The previous investigations about the train wind tunnel tests are mainly focused on the discussions and analysis of the data and results, whereas little attention is paid to the train model itself. Thus, the objective of the current work is to explore the influence of the downstream vehicle lengths on train aerodynamic characteristics. The simulations are performed using the IDDES method combined with the Shear-Stress-Transport (SST) k-ω turbulence model. The method employed in this study is firstly validated by previous research by comparing the aerodynamic coefficients of the head car. Then, train models with five different downstream body lengths are proposed to represent typical cases in the wind tunnel at the yaw angle ranging from 0° to 60°. The aerodynamic coefficients and the flow field around the lead car at a yaw angle of 60° where the largest discrepancy takes place are fully analyzed at last.

Numerical Simulation

Model description

A 1/8^th scaled CRH380A high-speed train model was used in the simulation. The model scale is selected by referring to the model used in the previous wind tunnel tests [12]. For all geometry models, downstream dummy vehicles with different lengths are placed next to the head car, whose lengths are L^a = 0.25L, 0.50L, 0.75L, and 1.00L, respectively. Here L is the length of the full middle car. In addition, a 3-unit car which consists of a lead car, a middle car, and a tail car is also simulated as the benchmark for other cases. As is shown in Figure 2, the train model is 3.38 m in width and 3.7 m in height in full scale, with a cross-sectional area of 11.22 m2. Figure 2 also shows the definition of the coordinate system (x, y, z), with the origin point mounted at the train nose on the rail level and the center of the tracks.

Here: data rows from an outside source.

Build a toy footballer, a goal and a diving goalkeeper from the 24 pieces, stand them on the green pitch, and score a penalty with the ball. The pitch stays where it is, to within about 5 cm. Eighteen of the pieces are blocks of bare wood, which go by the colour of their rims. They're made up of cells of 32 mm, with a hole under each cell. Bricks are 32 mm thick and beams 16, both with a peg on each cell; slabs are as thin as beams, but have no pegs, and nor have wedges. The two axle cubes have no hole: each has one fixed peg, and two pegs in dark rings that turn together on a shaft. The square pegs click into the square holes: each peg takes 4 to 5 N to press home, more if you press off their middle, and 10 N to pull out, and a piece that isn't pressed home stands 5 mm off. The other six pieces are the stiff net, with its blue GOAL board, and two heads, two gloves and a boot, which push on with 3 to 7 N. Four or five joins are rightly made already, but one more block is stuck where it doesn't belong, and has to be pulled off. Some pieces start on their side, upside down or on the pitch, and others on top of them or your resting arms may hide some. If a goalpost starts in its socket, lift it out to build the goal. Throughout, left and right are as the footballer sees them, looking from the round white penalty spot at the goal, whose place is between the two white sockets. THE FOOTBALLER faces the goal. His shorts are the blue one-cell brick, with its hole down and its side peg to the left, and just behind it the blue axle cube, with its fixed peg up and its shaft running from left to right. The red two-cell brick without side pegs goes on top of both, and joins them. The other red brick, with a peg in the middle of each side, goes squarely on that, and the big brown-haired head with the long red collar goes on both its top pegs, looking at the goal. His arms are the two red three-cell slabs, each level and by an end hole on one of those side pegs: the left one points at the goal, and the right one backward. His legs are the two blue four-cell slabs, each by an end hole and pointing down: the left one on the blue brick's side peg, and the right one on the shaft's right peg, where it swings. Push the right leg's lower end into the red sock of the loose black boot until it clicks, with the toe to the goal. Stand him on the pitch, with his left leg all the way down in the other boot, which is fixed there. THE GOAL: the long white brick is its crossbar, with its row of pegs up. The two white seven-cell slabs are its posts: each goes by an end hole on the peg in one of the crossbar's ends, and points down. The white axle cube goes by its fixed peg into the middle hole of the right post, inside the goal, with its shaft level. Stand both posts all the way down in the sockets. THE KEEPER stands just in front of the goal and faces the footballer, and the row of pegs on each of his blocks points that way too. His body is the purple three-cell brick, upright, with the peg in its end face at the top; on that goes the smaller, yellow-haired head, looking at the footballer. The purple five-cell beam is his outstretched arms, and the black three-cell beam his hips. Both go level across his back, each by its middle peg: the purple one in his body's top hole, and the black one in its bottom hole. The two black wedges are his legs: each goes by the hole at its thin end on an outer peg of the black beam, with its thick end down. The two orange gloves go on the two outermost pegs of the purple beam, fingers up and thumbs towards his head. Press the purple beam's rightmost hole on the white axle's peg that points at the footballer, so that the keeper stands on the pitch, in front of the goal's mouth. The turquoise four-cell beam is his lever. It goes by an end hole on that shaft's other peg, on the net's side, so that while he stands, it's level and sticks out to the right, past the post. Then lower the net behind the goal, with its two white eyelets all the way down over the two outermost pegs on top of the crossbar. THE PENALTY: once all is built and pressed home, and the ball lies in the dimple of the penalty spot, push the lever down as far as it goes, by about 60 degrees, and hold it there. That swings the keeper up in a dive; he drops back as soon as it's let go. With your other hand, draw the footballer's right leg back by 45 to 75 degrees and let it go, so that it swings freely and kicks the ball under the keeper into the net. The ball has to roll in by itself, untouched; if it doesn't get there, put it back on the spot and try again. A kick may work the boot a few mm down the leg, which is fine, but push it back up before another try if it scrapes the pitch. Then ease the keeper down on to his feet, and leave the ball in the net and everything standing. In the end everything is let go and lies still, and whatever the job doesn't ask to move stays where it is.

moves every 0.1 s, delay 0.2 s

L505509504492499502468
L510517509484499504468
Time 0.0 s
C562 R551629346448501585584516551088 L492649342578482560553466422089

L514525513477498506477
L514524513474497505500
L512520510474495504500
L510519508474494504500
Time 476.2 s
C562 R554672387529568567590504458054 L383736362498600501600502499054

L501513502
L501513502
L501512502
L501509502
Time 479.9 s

The distance between the roof of the train and the rail level is 3.7m. Since the ballastless rail is universally adopted in high-speed railways in China, in consideration of typical representative, a single-track ballastless rail was employed in this study, which differs from that specification of EN 14067-6 [8]. The distance between the roof of the train and the ground is H = 4.5 m, which is adopted as the characteristic dimension. Based on the wind tunnel tests, some details were considered including the bogies and inter-carriage gaps. Note that the wheel of the bogie was flattened to avoid contact with the rail, and a 5 mm separated gap of the windshield was adopted to avoid contact and vibration with the adjacent vehicles, which are common practices in wind tunnel tests.

Numerical method

Aerodynamic loads experienced on the train in the wind tunnel test are essentially unsteady phenomenon due to the intrinsic unsteadiness of turbulent flow. However, the mean aerodynamic loads acting on the train are usually more concerned. It is therefore possible to use the IDDES method based on the shear stress transport (SST) k-ω turbulence model embedded within its RANS part was applied [13]. The shear-stress transport (SST) k-ω model is chosen as the turbulence closure model for its ability to solve a complex flow with large separations and adverse pressure gradients [14]. The SST model incorporates a damped cross-diffusion derivative term in the ω equation. The definition of turbulent viscosity is modified to account for the transport of the turbulent shear stress [15]. These features make the SST k-ω model more accurate and reliable for a wider class of flows (for example, adverse pressure gradient flows, and airfoils) than the standard k-ω model. Perhaps the most significant advantage, however, is that the model can be applied throughout the boundary layer, including the viscous-dominated region, without further modification [16]. In the spatial discretization methods, a second-order upwind scheme was used for the convective term, turbulent kinetic energy term, and specific dissipation rate term. The SIMPLE method was adopted for coupling the pressure-velocity field, and an iterative method was used to correct the pressure. The physical time-step of the unsteady calculation was set as ∆t = 5 × 10^-5s, within 30 inner iterations to ensure all residuals drop by at least one order of the magnitude in each physical time step. The commercial CFD code of Fluent 18.2 was employed to solve the whole issue.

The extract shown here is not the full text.